Our company uses FAS2552-Server. I got access through various interfaces:
I know there should be metadata on each aggregat. But I dont know how to see these metadata. Is it possible to read them?
Everything what I found are percentages of the data-saving. But that is not what I need...
Is there no possibility to get a list of the shared bytes with the related files?
Solved! SEE THE SOLUTION
2016-10-24 12:06 AM - last edited on 2016-10-24 01:08 PM by GaryDM
I'm not sure what you mean by de-duplicated files. De-duplication in ONTap doesn't really care about files at all, although there are probably some blocks from some file types that are not a good idea to de-duplicate because of historical problems with these.
You need to read the documentation and construct your questions within the framework and terminology of how de-duplication works on NetApps ONTap.
2016-10-24 04:23 AM - last edited on 2016-10-24 01:12 PM by GaryDM
NetApp and most other storage Vendor do De-Duplication and compression on a block level. For de-duplication the way inode works help to already have the mechanism to map a file to the same block. (https://en.wikipedia.org/wiki/Inode_pointer_structure ) All the vendor left to do is to find the duplicate blocks. Working in block level also gives more constant performance and not require the process to touch the actual files (which requires handling locks, be protocol aware, and imposes security risks like http://www.theregister.co.uk/2016/05/12/popular_zip_tool_7zip_pwned_pain_flows_to_top_security_software_tools/ ).
Good luck in you work. And feel free to ask more.

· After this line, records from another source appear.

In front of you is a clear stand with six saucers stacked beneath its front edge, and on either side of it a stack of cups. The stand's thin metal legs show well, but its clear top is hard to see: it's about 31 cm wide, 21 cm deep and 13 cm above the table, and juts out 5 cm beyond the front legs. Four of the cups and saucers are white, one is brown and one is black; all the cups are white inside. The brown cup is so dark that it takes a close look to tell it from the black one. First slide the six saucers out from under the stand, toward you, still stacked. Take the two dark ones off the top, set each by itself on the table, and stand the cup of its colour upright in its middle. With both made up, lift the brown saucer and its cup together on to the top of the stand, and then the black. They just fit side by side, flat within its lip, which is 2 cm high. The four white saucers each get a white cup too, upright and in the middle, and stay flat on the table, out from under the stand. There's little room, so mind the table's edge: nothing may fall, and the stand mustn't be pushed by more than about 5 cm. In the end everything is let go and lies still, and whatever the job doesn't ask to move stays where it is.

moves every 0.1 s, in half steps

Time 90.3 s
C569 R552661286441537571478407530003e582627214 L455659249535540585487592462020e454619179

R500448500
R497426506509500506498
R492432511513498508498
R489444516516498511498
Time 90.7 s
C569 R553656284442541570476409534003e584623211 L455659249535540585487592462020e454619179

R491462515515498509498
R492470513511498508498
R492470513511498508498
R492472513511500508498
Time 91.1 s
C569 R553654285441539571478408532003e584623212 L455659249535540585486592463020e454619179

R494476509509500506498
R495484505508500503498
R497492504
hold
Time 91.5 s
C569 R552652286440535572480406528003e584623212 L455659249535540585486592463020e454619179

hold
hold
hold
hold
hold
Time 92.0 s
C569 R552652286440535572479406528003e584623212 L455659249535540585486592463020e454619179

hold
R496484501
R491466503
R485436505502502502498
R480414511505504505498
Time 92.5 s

2016-11-02 12:20 AM - edited 2016-11-02 12:22 AM
Hey, thank you for your reply, shamz. I am really sorry for my bad english and the unclear question. I have read you have criticized it before. I have updated the question in hope it makes it more clear now.
2016-11-02 12:30 AM
Thank you for your answer, GidonMarkus!
I have added the principles of INode to my work. That is fine, thank you! I have noticed that i did an unclear question, so I have updated the question now.
At least I need to know which files shares their bytes. Do you know any possibility of how to get a list of these files?
2016-11-02 05:31 AM
To my understanding not without scanning the iNODE tree yourself. (can maybe reverse engineer and use the existing hash index - but I guess it’s not going to help).
But this is something I don’t see any storage admin will ever need to do. Therefor it’s not exists out-of-the-box.